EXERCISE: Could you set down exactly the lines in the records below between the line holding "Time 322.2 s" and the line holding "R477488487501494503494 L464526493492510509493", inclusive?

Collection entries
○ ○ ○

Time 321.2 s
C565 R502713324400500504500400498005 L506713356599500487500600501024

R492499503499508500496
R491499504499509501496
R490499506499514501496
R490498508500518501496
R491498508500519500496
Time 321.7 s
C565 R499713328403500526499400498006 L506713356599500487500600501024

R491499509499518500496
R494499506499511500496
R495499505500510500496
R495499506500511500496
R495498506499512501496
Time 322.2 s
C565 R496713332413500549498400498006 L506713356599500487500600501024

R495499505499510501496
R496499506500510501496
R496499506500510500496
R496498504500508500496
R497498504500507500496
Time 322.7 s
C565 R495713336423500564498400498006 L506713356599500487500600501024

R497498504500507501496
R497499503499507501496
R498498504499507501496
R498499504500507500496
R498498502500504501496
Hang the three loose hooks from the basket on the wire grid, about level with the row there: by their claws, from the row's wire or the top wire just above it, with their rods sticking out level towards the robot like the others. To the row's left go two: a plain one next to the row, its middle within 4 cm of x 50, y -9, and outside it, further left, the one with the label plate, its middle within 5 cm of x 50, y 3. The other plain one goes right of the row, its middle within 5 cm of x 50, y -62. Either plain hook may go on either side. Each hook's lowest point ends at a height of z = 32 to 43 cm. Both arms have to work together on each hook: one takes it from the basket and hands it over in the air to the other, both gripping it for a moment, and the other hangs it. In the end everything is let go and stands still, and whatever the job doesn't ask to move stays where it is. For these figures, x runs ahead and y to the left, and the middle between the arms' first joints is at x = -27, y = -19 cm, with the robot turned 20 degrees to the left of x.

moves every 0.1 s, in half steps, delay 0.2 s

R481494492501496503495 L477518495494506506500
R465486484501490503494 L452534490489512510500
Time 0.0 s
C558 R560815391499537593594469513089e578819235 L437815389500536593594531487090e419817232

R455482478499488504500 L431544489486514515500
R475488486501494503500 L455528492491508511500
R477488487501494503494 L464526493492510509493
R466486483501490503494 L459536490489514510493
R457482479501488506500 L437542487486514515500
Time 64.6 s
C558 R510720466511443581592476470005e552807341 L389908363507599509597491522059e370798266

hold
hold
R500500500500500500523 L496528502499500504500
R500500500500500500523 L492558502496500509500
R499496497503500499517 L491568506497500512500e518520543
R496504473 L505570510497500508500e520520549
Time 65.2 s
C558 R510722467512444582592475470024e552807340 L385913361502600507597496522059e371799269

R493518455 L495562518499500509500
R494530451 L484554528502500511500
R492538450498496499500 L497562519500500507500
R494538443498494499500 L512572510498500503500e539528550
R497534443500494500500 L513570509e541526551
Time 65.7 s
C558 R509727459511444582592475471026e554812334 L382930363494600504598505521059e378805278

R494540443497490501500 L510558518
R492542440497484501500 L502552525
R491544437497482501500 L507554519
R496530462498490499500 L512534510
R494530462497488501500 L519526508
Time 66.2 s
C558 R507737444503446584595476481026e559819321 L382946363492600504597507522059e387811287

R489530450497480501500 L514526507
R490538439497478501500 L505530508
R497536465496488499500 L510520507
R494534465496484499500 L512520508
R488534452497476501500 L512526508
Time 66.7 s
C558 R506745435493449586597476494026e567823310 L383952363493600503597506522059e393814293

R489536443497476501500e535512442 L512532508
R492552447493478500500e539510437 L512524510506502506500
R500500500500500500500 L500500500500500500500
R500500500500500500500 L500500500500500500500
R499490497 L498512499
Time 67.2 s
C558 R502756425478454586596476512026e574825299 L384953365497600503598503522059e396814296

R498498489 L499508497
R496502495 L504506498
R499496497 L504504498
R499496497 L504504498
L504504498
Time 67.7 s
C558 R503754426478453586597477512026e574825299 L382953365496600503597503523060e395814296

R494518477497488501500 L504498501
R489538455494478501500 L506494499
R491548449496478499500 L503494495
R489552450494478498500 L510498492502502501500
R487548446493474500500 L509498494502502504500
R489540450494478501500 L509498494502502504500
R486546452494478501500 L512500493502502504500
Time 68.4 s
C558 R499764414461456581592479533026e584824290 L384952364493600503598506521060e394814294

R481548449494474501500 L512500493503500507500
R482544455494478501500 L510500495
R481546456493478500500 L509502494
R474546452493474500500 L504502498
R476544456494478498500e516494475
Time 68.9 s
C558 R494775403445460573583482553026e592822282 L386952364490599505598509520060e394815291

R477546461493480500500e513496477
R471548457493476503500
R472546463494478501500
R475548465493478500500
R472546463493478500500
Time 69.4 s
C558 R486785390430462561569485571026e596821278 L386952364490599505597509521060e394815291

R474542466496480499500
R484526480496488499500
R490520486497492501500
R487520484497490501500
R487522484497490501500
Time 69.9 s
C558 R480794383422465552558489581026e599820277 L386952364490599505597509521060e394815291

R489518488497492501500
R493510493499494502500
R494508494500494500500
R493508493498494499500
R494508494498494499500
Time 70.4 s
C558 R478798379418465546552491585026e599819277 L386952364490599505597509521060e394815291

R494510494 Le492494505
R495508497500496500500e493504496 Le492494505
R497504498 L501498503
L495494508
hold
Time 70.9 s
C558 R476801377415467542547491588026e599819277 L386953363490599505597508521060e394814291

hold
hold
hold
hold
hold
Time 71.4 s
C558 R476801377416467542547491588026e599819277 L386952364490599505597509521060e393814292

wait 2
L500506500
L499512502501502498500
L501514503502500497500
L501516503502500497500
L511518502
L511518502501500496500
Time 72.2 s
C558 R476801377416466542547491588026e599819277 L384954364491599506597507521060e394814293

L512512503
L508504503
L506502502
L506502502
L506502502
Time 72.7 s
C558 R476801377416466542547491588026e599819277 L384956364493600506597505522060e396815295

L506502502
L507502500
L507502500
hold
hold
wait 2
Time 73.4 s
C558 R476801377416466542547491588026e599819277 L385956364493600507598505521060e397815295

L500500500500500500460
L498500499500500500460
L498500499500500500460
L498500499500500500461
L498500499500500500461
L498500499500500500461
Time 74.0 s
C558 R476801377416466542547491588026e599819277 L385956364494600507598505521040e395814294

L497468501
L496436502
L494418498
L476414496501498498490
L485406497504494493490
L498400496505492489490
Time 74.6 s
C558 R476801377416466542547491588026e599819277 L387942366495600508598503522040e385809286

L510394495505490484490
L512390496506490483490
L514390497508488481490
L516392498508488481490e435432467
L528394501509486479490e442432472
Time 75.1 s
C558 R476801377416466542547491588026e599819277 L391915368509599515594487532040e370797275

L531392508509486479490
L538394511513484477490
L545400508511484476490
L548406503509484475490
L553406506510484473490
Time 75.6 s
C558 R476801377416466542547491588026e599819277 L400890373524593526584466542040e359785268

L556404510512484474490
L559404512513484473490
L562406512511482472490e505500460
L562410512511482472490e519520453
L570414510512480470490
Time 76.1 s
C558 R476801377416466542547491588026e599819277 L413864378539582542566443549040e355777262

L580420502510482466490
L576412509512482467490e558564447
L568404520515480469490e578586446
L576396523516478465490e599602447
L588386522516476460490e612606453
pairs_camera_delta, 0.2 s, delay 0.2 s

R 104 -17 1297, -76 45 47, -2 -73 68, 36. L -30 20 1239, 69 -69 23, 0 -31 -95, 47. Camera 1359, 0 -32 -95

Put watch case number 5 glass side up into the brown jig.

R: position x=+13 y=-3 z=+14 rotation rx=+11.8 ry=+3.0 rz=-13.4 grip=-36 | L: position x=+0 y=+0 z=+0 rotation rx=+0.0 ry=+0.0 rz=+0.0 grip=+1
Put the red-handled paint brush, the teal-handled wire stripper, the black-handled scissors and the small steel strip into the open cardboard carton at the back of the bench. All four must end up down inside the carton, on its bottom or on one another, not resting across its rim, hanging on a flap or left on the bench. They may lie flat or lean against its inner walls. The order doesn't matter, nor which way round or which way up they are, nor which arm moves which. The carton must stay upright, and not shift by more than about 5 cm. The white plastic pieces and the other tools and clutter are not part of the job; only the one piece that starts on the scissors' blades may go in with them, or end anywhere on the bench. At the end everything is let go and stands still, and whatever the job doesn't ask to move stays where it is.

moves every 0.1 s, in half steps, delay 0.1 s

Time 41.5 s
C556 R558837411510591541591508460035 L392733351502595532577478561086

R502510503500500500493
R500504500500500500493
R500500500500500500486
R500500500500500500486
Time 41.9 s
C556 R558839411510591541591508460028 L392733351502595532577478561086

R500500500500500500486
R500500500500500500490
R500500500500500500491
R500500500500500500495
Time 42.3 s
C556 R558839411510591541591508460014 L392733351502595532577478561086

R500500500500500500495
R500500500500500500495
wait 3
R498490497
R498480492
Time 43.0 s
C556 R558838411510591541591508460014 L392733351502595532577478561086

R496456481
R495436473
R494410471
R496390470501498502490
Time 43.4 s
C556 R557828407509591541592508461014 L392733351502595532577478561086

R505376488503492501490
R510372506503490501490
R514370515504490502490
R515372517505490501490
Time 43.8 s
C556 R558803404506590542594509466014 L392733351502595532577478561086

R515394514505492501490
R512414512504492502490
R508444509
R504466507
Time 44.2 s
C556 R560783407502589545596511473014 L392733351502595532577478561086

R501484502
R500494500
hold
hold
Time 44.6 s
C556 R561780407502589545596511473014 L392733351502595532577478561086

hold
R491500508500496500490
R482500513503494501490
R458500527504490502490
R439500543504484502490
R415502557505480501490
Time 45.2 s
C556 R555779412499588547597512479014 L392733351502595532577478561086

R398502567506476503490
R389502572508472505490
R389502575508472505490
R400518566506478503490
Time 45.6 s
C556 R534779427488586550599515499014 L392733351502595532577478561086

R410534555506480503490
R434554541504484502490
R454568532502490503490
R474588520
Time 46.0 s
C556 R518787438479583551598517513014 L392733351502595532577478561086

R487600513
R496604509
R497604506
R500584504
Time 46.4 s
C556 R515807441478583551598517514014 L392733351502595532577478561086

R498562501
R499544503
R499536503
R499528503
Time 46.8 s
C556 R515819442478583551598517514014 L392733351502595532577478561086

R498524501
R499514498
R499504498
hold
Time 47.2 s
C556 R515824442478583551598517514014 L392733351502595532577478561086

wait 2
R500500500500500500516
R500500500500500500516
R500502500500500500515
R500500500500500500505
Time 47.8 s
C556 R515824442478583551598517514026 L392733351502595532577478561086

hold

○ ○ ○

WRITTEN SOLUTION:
Time 322.2 s
C565 R496713332413500549498400498006 L506713356599500487500600501024

R495499505499510501496
R496499506500510501496
R496499506500510500496
R496498504500508500496
R497498504500507500496
Time 322.7 s
C565 R495713336423500564498400498006 L506713356599500487500600501024

R497498504500507501496
R497499503499507501496
R498498504499507501496
R498499504500507500496
R498498502500504501496
Hang the three loose hooks from the basket on the wire grid, about level with the row there: by their claws, from the row's wire or the top wire just above it, with their rods sticking out level towards the robot like the others. To the row's left go two: a plain one next to the row, its middle within 4 cm of x 50, y -9, and outside it, further left, the one with the label plate, its middle within 5 cm of x 50, y 3. The other plain one goes right of the row, its middle within 5 cm of x 50, y -62. Either plain hook may go on either side. Each hook's lowest point ends at a height of z = 32 to 43 cm. Both arms have to work together on each hook: one takes it from the basket and hands it over in the air to the other, both gripping it for a moment, and the other hangs it. In the end everything is let go and stands still, and whatever the job doesn't ask to move stays where it is. For these figures, x runs ahead and y to the left, and the middle between the arms' first joints is at x = -27, y = -19 cm, with the robot turned 20 degrees to the left of x.

moves every 0.1 s, in half steps, delay 0.2 s

R481494492501496503495 L477518495494506506500
R465486484501490503494 L452534490489512510500
Time 0.0 s
C558 R560815391499537593594469513089e578819235 L437815389500536593594531487090e419817232

R455482478499488504500 L431544489486514515500
R475488486501494503500 L455528492491508511500
R477488487501494503494 L464526493492510509493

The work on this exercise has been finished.